Despite the availability of IMDSv2 since late 2019, many legacy instances and misconfigured auto-scaling groups still run IMDSv1—leaving the request-url-http-3A-2F-2F169.254.169.254-2Flatest-2Fmeta data-2Fiam-2Fsecurity credentials-2F endpoint wide open.
: The request includes the path to the IAM security credentials. The metadata service uses the instance's identity to determine which IAM roles are attached to the instance.
The URL provided refers to the . Purpose and Function
This is the most impactful and straightforward mitigation. By setting the http_tokens option to required on your EC2 instances (or in launch templates and Auto Scaling groups), you completely disable IMDSv1. This forces all metadata requests to use the session-oriented IMDSv2, effectively neutralizing the vast majority of SSRF-based credential theft attacks. AWS makes this configuration available via the AWS Console, CLI, SDKs, and infrastructure-as-code tools like Terraform.
Even with protections in place, you should monitor for attempts to access the metadata endpoint.

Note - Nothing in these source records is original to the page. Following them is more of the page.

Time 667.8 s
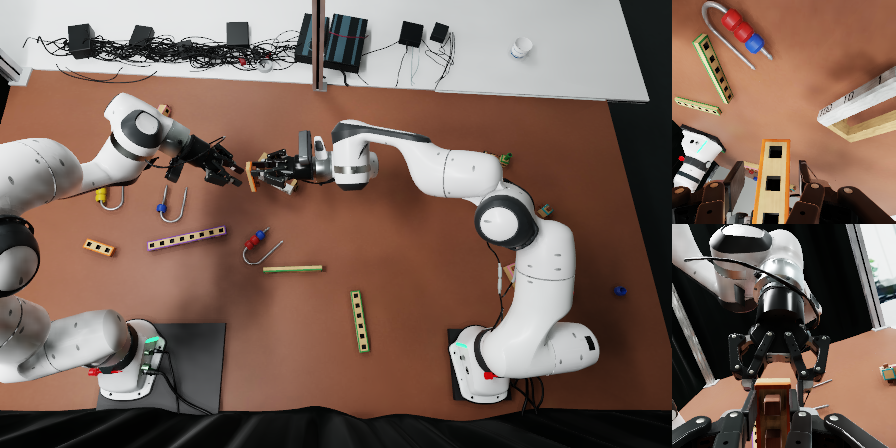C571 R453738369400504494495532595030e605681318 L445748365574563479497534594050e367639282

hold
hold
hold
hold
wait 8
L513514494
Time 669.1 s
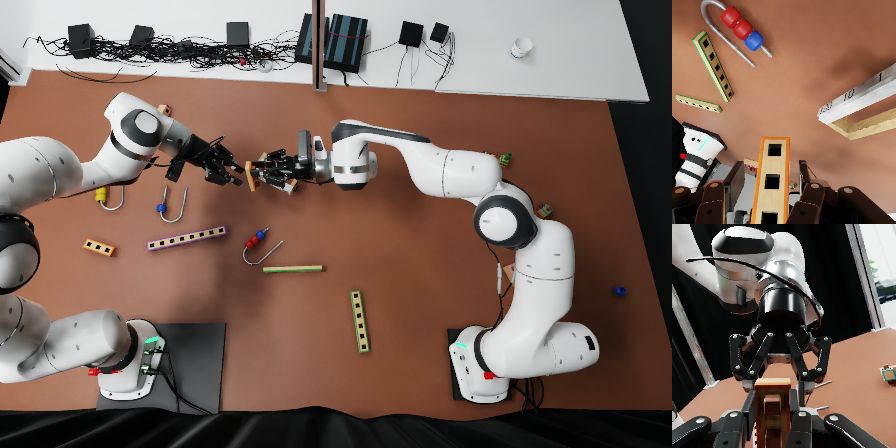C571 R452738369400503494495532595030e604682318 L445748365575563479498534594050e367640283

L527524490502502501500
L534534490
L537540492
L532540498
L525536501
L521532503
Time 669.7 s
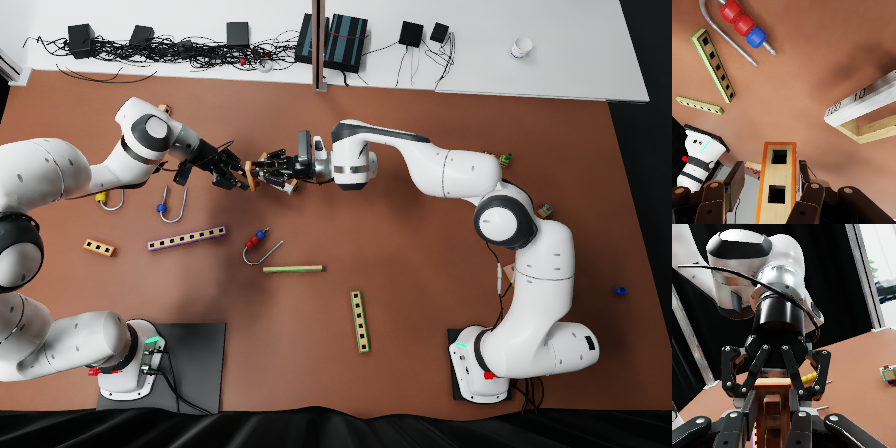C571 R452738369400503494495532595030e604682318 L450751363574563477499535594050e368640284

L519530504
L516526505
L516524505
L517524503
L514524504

Despite the availability of IMDSv2 since late 2019,
If a web application on the instance makes HTTP requests based on user input (e.g., fetch(user_provided_url) ), an attacker can supply http://169.254.169.254/latest/meta-data/iam/security-credentials/ and steal the instance’s IAM keys.
Thus http%3A%2F%2F → http://
169.254.169.254 is a special reserved for metadata services. It is not reachable from the public internet — only from within the virtual network of the cloud provider or from the instance itself.

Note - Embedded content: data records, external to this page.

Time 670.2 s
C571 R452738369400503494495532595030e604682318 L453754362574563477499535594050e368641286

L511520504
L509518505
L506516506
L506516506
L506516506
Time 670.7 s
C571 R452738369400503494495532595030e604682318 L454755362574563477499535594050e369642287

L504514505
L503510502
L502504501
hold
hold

IMDSv2's token-based authentication provides protection against a range of threats, including misconfigured open website application firewalls (WAFs), reverse proxies, and unpatched SSRF vulnerabilities, all of which can be exploited against IMDSv1. By default, both IMDSv1 and IMDSv2 are often enabled for backward compatibility. However, AWS strongly recommends enforcing IMDSv2-only mode as a security best practice. The URL provided refers to the
| Feature | IMDSv1 | IMDSv2 | | :--- | :--- | :--- | | | None. Simple GET requests. | Session-based tokens required. | | SSRF Protection | Highly vulnerable. | Resilient against basic SSRF. | | Request Method | GET | PUT for token, GET for data. | | Defense in Depth | Low. | High (adds multiple barriers). | | AWS Recommendation | Legacy, not recommended. | Best practice and standard. |
Protecting your cloud infrastructure requires a defense-in-depth approach. Transition to IMDSv2
This URL represents one of the most critical security touchpoints in cloud computing. To the untrained eye, it looks like a string of random numbers; to a security professional, it’s a high-stakes gateway to an organization's AWS infrastructure.
: Since the metadata service uses HTTP (not HTTPS), it's essential that this communication happens within a trusted network (like the EC2 instance's local network). AWS ensures this by only making the metadata service accessible from within the instance. This forces all metadata requests to use the
: With these temporary credentials, the instance can securely access AWS resources as permitted by the IAM role.
, attackers stole sensitive IAM credentials. For a detailed breakdown of the incident, visit Capital One Data Breach: What Happened, Impact, and Lessons
The use of URL encoding (e.g., %3A for : , %2F for / ) is a standard evasion technique used to bypass Web Application Firewalls (WAFs) or input sanitization logic that might be looking for the string 169.254.169.254 in plaintext.